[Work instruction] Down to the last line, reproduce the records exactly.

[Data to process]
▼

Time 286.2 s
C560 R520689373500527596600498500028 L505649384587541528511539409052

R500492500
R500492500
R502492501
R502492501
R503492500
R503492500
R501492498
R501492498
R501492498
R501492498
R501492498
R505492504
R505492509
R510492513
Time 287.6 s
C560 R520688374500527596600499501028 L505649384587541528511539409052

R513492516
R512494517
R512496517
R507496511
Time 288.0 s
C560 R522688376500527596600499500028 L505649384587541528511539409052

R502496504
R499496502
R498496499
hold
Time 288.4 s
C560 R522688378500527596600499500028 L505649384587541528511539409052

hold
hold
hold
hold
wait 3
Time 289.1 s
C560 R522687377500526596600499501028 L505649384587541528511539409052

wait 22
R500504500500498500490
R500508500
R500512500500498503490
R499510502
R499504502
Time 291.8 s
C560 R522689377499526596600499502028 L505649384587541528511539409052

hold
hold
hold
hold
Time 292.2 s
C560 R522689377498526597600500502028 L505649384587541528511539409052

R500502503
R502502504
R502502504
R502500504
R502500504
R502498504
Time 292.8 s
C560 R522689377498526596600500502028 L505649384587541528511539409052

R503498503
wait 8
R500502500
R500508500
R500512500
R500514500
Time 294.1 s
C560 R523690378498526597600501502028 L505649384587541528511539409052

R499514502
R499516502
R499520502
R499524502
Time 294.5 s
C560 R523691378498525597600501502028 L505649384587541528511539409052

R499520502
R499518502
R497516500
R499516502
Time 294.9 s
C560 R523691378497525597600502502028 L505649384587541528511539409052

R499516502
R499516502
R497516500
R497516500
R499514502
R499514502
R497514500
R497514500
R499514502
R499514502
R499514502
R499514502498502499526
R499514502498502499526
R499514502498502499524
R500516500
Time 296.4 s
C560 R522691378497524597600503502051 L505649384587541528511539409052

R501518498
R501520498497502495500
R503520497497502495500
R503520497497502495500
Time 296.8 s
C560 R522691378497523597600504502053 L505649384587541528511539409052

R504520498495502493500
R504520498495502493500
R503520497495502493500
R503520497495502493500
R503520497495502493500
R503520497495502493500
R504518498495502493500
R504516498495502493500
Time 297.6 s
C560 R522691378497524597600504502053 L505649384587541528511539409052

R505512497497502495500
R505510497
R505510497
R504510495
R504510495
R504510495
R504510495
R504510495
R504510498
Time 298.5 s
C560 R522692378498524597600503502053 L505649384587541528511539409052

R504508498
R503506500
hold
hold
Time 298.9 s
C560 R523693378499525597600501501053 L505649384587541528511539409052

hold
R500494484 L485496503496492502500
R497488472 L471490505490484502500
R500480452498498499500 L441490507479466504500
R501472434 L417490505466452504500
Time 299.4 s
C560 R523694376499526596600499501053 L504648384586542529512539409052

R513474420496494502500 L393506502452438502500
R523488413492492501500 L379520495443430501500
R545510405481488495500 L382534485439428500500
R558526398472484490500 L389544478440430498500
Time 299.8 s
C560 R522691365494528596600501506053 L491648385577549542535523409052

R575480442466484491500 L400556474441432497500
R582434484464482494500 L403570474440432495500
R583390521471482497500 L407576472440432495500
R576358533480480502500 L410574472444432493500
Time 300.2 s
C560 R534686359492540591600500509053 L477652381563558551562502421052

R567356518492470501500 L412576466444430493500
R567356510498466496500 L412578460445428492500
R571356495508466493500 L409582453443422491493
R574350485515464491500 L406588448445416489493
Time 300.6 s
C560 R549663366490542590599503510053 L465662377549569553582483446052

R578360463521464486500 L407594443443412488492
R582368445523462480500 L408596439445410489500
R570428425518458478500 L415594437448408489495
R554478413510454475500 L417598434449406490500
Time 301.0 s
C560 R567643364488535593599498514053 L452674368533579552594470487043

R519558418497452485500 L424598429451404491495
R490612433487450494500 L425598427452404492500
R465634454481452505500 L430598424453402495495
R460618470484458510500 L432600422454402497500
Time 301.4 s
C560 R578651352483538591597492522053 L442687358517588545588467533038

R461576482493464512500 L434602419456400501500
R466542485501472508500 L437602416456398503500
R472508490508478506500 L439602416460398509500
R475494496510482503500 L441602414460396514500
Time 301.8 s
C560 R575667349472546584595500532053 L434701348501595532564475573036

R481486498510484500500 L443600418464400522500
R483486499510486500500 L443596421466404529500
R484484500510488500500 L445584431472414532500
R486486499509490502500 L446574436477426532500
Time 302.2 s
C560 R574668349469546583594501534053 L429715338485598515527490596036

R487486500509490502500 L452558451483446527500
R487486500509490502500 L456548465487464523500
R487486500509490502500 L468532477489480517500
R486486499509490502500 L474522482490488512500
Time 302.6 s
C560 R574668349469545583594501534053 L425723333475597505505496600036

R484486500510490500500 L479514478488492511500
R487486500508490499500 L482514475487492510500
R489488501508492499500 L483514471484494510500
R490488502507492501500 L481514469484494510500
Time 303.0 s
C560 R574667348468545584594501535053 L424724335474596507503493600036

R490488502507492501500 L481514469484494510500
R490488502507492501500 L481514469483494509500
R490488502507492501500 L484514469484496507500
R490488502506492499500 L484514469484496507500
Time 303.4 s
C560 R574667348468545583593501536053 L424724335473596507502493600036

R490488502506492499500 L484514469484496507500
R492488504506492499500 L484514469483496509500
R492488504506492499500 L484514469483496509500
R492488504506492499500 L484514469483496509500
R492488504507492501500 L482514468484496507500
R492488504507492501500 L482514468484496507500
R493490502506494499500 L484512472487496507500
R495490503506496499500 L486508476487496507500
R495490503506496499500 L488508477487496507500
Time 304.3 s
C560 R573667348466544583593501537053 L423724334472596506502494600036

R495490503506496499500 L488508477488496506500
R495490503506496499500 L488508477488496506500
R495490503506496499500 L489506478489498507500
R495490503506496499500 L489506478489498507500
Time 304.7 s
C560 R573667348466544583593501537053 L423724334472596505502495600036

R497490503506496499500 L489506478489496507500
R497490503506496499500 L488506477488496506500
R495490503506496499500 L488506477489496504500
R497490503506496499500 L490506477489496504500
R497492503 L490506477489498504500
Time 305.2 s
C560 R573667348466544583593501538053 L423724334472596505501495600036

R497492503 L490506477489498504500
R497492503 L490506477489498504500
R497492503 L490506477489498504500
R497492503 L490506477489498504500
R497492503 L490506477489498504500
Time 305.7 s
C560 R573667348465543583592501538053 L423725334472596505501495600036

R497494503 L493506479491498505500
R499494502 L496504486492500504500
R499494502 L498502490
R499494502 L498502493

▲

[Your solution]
Time 286.2 s
C560 R520689373500527596600498500028 L505649384587541528511539409052

R500492500
R500492500
R502492501
R502492501
R503492500
R503492500
R501492498
R501492498
R501492498
R501492498
R501492498
R505492504
R505492509
R510492513
Time 287.6 s
C560 R520688374500527596600499501028 L505649384587541528511539409052

R513492516
R512494517
R512496517
R507496511
Time 288.0 s
C560 R522688376500527596600499500028 L505649384587541528511539409052

R502496504
R499496502
R498496499
hold
Time 288.4 s
C560 R522688378500527596600499500028 L505649384587541528511539409052

hold
hold
hold
hold
wait 3
Time 289.1 s
C560 R522687377500526596600499501028 L505649384587541528511539409052

wait 22
R500504500500498500490
R500508500
R500512500500498503490
R499510502
R499504502
Time 291.8 s
C560 R522689377499526596600499502028 L505649384587541528511539409052

hold
hold
hold
hold
Time 292.2 s
C560 R522689377498526597600500502028 L505649384587541528511539409052

R500502503
R502502504
R502502504
R502500504
R502500504
R502498504
Time 292.8 s
C560 R522689377498526596600500502028 L505649384587541528511539409052

R503498503
wait 8
R500502500
R500508500
R500512500
R500514500
Time 294.1 s
C560 R523690378498526597600501502028 L505649384587541528511539409052

R499514502
R499516502
R499520502
R499524502
Time 294.5 s
C560 R523691378498525597600501502028 L505649384587541528511539409052

R499520502
R499518502
R497516500
R499516502
Time 294.9 s
C560 R523691378497525597600502502028 L505649384587541528511539409052

R499516502
R499516502
R497516500
R497516500
R499514502
R499514502
R497514500
R497514500
R499514502
R499514502
R499514502
R499514502498502499526
R499514502498502499526
R499514502498502499524
R500516500
Time 296.4 s
C560 R522691378497524597600503502051 L505649384587541528511539409052

R501518498
R501520498497502495500
R503520497497502495500
R503520497497502495500
Time 296.8 s
C560 R522691378497523597600504502053 L505649384587541528511539409052

R504520498495502493500
R504520498495502493500
R503520497495502493500
R503520497495502493500
R503520497495502493500
R503520497495502493500
R504518498495502493500
R504516498495502493500
Time 297.6 s
C560 R522691378497524597600504502053 L505649384587541528511539409052

R505512497497502495500
R505510497
R505510497
R504510495
R504510495
R504510495
R504510495
R504510495
R504510498
Time 298.5 s
C560 R522692378498524597600503502053 L505649384587541528511539409052

R504508498
R503506500
hold
hold
Time 298.9 s
C560 R523693378499525597600501501053 L505649384587541528511539409052

hold
R500494484 L485496503496492502500
R497488472 L471490505490484502500
R500480452498498499500 L441490507479466504500
R501472434 L417490505466452504500
Time 299.4 s
C560 R523694376499526596600499501053 L504648384586542529512539409052

R513474420496494502500 L393506502452438502500
R523488413492492501500 L379520495443430501500
R545510405481488495500 L382534485439428500500
R558526398472484490500 L389544478440430498500
Time 299.8 s
C560 R522691365494528596600501506053 L491648385577549542535523409052

R575480442466484491500 L400556474441432497500
R582434484464482494500 L403570474440432495500
R583390521471482497500 L407576472440432495500
R576358533480480502500 L410574472444432493500
Time 300.2 s
C560 R534686359492540591600500509053 L477652381563558551562502421052

R567356518492470501500 L412576466444430493500
R567356510498466496500 L412578460445428492500
R571356495508466493500 L409582453443422491493
R574350485515464491500 L406588448445416489493
Time 300.6 s
C560 R549663366490542590599503510053 L465662377549569553582483446052

R578360463521464486500 L407594443443412488492
R582368445523462480500 L408596439445410489500
R570428425518458478500 L415594437448408489495
R554478413510454475500 L417598434449406490500
Time 301.0 s
C560 R567643364488535593599498514053 L452674368533579552594470487043

R519558418497452485500 L424598429451404491495
R490612433487450494500 L425598427452404492500
R465634454481452505500 L430598424453402495495
R460618470484458510500 L432600422454402497500
Time 301.4 s
C560 R578651352483538591597492522053 L442687358517588545588467533038

R461576482493464512500 L434602419456400501500
R466542485501472508500 L437602416456398503500
R472508490508478506500 L439602416460398509500
R475494496510482503500 L441602414460396514500
Time 301.8 s
C560 R575667349472546584595500532053 L434701348501595532564475573036

R481486498510484500500 L443600418464400522500
R483486499510486500500 L443596421466404529500
R484484500510488500500 L445584431472414532500
R486486499509490502500 L446574436477426532500
Time 302.2 s
C560 R574668349469546583594501534053 L429715338485598515527490596036

R487486500509490502500 L452558451483446527500
R487486500509490502500 L456548465487464523500
R487486500509490502500 L468532477489480517500
R486486499509490502500 L474522482490488512500
Time 302.6 s
C560 R574668349469545583594501534053 L425723333475597505505496600036

R484486500510490500500 L479514478488492511500
R487486500508490499500 L482514475487492510500
R489488501508492499500 L483514471484494510500
R490488502507492501500 L481514469484494510500
Time 303.0 s
C560 R574667348468545584594501535053 L424724335474596507503493600036

R490488502507492501500 L481514469484494510500
R490488502507492501500 L481514469483494509500
R490488502507492501500 L484514469484496507500
R490488502506492499500 L484514469484496507500
Time 303.4 s
C560 R574667348468545583593501536053 L424724335473596507502493600036

R490488502506492499500 L484514469484496507500
R492488504506492499500 L484514469483496509500
R492488504506492499500 L484514469483496509500
R492488504506492499500 L484514469483496509500
R492488504507492501500 L482514468484496507500
R492488504507492501500 L482514468484496507500
R493490502506494499500 L484512472487496507500
R495490503506496499500 L486508476487496507500
R495490503506496499500 L488508477487496507500
Time 304.3 s
C560 R573667348466544583593501537053 L423724334472596506502494600036

R495490503506496499500 L488508477488496506500
R495490503506496499500 L488508477488496506500
R495490503506496499500 L489506478489498507500
R495490503506496499500 L489506478489498507500
Time 304.7 s
C560 R573667348466544583593501537053 L423724334472596505502495600036

R497490503506496499500 L489506478489496507500
R497490503506496499500 L488506477488496506500
R495490503506496499500 L488506477489496504500
R497490503506496499500 L490506477489496504500
R497492503 L490506477489498504500
Time 305.2 s
C560 R573667348466544583593501538053 L423724334472596505501495600036

R497492503 L490506477489498504500
R497492503 L490506477489498504500
R497492503 L490506477489498504500
R497492503 L490506477489498504500
R497492503 L490506477489498504500
Time 305.7 s
C560 R573667348465543583592501538053 L423725334472596505501495600036

R497494503 L493506479491498505500
R499494502 L496504486492500504500
R499494502 L498502490
R499494502 L498502493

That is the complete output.